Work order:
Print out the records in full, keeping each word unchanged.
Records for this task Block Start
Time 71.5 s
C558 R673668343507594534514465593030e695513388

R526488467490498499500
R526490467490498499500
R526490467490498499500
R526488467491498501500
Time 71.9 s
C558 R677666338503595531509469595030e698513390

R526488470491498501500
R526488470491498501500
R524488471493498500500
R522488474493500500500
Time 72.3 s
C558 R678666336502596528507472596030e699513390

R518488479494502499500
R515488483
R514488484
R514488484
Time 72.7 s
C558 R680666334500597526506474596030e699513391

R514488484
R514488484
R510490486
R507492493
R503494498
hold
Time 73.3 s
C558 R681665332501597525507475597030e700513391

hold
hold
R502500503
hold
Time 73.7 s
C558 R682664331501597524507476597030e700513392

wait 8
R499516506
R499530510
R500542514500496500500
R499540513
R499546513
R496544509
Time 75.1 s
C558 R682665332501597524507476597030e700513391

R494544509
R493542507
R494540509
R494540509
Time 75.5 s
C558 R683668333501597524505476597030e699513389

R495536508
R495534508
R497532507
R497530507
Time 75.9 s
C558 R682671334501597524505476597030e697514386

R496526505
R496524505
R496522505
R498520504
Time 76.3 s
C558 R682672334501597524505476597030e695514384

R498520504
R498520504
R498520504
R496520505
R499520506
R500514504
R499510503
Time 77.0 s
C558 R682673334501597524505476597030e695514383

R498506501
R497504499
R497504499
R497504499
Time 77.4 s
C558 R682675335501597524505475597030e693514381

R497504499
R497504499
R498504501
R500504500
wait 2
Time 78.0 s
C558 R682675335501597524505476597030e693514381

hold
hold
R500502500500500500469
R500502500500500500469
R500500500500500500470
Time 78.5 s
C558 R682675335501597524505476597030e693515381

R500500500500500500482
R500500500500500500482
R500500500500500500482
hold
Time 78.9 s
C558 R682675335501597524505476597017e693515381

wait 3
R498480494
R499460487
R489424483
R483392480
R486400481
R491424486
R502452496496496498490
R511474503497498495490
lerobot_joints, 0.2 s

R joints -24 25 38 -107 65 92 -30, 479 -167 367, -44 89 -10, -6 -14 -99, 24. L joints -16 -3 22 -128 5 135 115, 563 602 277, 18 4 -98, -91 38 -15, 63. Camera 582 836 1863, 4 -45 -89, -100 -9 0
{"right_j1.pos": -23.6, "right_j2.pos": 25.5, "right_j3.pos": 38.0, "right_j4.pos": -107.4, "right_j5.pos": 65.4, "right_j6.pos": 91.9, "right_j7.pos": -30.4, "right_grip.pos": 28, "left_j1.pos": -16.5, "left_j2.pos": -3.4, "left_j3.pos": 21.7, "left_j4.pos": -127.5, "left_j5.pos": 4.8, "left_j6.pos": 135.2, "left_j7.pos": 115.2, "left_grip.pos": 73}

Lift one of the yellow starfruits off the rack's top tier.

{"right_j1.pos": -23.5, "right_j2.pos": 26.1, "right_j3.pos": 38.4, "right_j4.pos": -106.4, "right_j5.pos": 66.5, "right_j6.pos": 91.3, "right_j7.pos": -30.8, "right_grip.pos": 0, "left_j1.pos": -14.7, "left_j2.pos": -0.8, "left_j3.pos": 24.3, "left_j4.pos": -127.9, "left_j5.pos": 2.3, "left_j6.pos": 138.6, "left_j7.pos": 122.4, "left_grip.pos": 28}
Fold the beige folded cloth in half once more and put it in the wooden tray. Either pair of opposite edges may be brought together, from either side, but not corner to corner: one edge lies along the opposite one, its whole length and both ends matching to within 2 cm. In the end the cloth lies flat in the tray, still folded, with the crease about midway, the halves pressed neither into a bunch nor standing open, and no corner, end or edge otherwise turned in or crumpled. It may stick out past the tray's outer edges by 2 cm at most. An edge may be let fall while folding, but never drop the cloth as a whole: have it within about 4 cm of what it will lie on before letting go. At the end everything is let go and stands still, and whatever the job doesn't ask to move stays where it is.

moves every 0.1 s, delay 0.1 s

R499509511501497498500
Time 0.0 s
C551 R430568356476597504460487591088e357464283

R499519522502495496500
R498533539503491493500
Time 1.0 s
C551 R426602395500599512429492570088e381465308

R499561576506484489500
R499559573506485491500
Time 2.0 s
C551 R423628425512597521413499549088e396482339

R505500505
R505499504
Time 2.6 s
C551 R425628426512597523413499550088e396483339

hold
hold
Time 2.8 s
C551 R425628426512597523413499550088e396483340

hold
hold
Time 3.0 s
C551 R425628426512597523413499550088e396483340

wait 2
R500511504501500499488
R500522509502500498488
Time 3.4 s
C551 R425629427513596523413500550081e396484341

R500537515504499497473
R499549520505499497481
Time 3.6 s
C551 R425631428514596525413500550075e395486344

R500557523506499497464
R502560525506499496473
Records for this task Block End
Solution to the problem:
Time 71.5 s
C558 R673668343507594534514465593030e695513388

R526488467490498499500
R526490467490498499500
R526490467490498499500
R526488467491498501500
Time 71.9 s
C558 R677666338503595531509469595030e698513390

R526488470491498501500
R526488470491498501500
R524488471493498500500
R522488474493500500500
Time 72.3 s
C558 R678666336502596528507472596030e699513390

R518488479494502499500
R515488483
R514488484
R514488484
Time 72.7 s
C558 R680666334500597526506474596030e699513391

R514488484
R514488484
R510490486
R507492493
R503494498
hold
Time 73.3 s
C558 R681665332501597525507475597030e700513391

hold
hold
R502500503
hold
Time 73.7 s
C558 R682664331501597524507476597030e700513392

wait 8
R499516506
R499530510
R500542514500496500500
R499540513
R499546513
R496544509
Time 75.1 s
C558 R682665332501597524507476597030e700513391

R494544509
R493542507
R494540509
R494540509
Time 75.5 s
C558 R683668333501597524505476597030e699513389

R495536508
R495534508
R497532507
R497530507
Time 75.9 s
C558 R682671334501597524505476597030e697514386

R496526505
R496524505
R496522505
R498520504
Time 76.3 s
C558 R682672334501597524505476597030e695514384

R498520504
R498520504
R498520504
R496520505
R499520506
R500514504
R499510503
Time 77.0 s
C558 R682673334501597524505476597030e695514383

R498506501
R497504499
R497504499
R497504499
Time 77.4 s
C558 R682675335501597524505475597030e693514381

R497504499
R497504499
R498504501
R500504500
wait 2
Time 78.0 s
C558 R682675335501597524505476597030e693514381

hold
hold
R500502500500500500469
R500502500500500500469
R500500500500500500470
Time 78.5 s
C558 R682675335501597524505476597030e693515381

R500500500500500500482
R500500500500500500482
R500500500500500500482
hold
Time 78.9 s
C558 R682675335501597524505476597017e693515381

wait 3
R498480494
R499460487
R489424483
R483392480
R486400481
R491424486
R502452496496496498490
R511474503497498495490
lerobot_joints, 0.2 s

R joints -24 25 38 -107 65 92 -30, 479 -167 367, -44 89 -10, -6 -14 -99, 24. L joints -16 -3 22 -128 5 135 115, 563 602 277, 18 4 -98, -91 38 -15, 63. Camera 582 836 1863, 4 -45 -89, -100 -9 0
{"right_j1.pos": -23.6, "right_j2.pos": 25.5, "right_j3.pos": 38.0, "right_j4.pos": -107.4, "right_j5.pos": 65.4, "right_j6.pos": 91.9, "right_j7.pos": -30.4, "right_grip.pos": 28, "left_j1.pos": -16.5, "left_j2.pos": -3.4, "left_j3.pos": 21.7, "left_j4.pos": -127.5, "left_j5.pos": 4.8, "left_j6.pos": 135.2, "left_j7.pos": 115.2, "left_grip.pos": 73}

Lift one of the yellow starfruits off the rack's top tier.

{"right_j1.pos": -23.5, "right_j2.pos": 26.1, "right_j3.pos": 38.4, "right_j4.pos": -106.4, "right_j5.pos": 66.5, "right_j6.pos": 91.3, "right_j7.pos": -30.8, "right_grip.pos": 0, "left_j1.pos": -14.7, "left_j2.pos": -0.8, "left_j3.pos": 24.3, "left_j4.pos": -127.9, "left_j5.pos": 2.3, "left_j6.pos": 138.6, "left_j7.pos": 122.4, "left_grip.pos": 28}
Fold the beige folded cloth in half once more and put it in the wooden tray. Either pair of opposite edges may be brought together, from either side, but not corner to corner: one edge lies along the opposite one, its whole length and both ends matching to within 2 cm. In the end the cloth lies flat in the tray, still folded, with the crease about midway, the halves pressed neither into a bunch nor standing open, and no corner, end or edge otherwise turned in or crumpled. It may stick out past the tray's outer edges by 2 cm at most. An edge may be let fall while folding, but never drop the cloth as a whole: have it within about 4 cm of what it will lie on before letting go. At the end everything is let go and stands still, and whatever the job doesn't ask to move stays where it is.

moves every 0.1 s, delay 0.1 s

R499509511501497498500
Time 0.0 s
C551 R430568356476597504460487591088e357464283

R499519522502495496500
R498533539503491493500
Time 1.0 s
C551 R426602395500599512429492570088e381465308

R499561576506484489500
R499559573506485491500
Time 2.0 s
C551 R423628425512597521413499549088e396482339

R505500505
R505499504
Time 2.6 s
C551 R425628426512597523413499550088e396483339

hold
hold
Time 2.8 s
C551 R425628426512597523413499550088e396483340

hold
hold
Time 3.0 s
C551 R425628426512597523413499550088e396483340

wait 2
R500511504501500499488
R500522509502500498488
Time 3.4 s
C551 R425629427513596523413500550081e396484341

R500537515504499497473
R499549520505499497481
Time 3.6 s
C551 R425631428514596525413500550075e395486344

R500557523506499497464
R502560525506499496473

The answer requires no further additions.